A GROUP of Scottish activists are asking Police Scotland to have Tony Blair and Jack Straw arrested for war crimes, writes Andrew Learmonth.
Last week perennial campaigners the Scottish Resistance asked the PC behind the desk in Barrhead station to have Blair put behind bars.
The group, who previously led a protest outside the Tunnock’s factory after rumours that the biscuit manufacturer was making the branding a little less Scottish, believe the then-government were in breach of the Kellogg-Briand pact, a 1928 agreement where signatories promised not to use war to resolve “disputes or conflict”.
Speaking outside the station, James Scott from the Resistance said they were doing their utmost to see Blair in the Hague.
“See if some superior species was to come from another planet they would reckon that Tony Blair is just as bad as Hitler. Basically, he is a mass murderer” he said.
Fellow resistance member, Sean Clerkin said: “We’re reporting a war crime, we expect the police to investigate this, and we expect them take action in relation to Tony Blair and Jack Straw.”
Scott and Clerkin spoke to police for 15 minutes and were given a crime incident number.
They have urged others to go to their local police office and ask for Blair and Straw to be arrested for being in breach of the Kellogg-Briand pact.
The Kellogg-Briand Pact was signed by Germany, France and the United States, with the United Kingdom joining a year later.
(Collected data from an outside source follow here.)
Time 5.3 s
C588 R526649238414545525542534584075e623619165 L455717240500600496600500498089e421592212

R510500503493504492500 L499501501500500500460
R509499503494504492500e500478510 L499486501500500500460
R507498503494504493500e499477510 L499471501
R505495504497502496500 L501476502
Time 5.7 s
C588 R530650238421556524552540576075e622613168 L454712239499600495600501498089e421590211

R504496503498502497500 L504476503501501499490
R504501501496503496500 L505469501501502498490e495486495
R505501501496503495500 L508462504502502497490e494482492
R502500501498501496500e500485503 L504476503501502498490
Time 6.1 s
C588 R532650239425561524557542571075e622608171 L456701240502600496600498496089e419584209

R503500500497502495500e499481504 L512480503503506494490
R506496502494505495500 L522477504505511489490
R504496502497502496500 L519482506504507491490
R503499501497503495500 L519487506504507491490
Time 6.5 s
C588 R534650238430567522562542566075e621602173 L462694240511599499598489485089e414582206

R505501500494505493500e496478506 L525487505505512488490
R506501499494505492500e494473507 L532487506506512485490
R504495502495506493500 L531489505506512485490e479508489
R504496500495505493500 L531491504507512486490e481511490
It has had notably little effect in ending war.
A group of MPs are trying to have Blair found in contempt of parliament for lying to the House of Commons five times.
Tory MP David Davis who is involved in the process to be debates tomorrow, said they tried to impeach Blair but found that it was impossible.
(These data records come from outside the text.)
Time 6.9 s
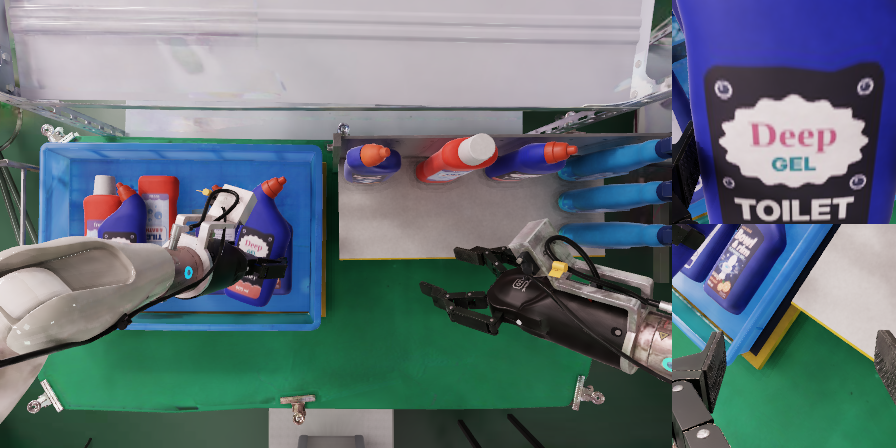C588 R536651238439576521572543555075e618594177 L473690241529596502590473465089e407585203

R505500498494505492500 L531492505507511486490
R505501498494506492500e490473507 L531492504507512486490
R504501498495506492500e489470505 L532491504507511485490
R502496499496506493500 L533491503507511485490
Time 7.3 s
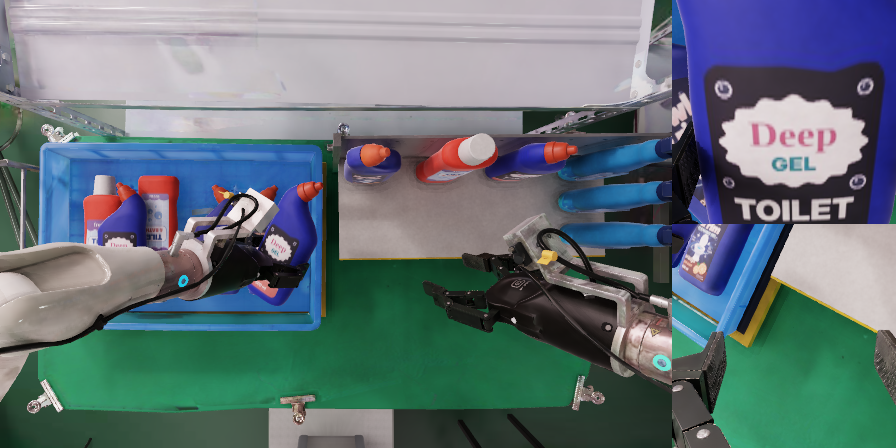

“It’s out of date, our impeachment procedure,” Davis said.
“Instead I’m going to put down a motion of contempt. Saying Mr Blair had held the House in contempt. It’s a bit like contempt of court.”
He the BBC’s Andrew Marr: “They did it with Profumo, and this is much more serious than that.”
In 1961, at the height of the Cold War parliament voted on a motion saying Tory War Secretary John Profumo had held Parliament in Contempt.
Profumo had lied about an affair he had with model and showgirl Christine Keeler, who was also connected to a russian intelligence officer.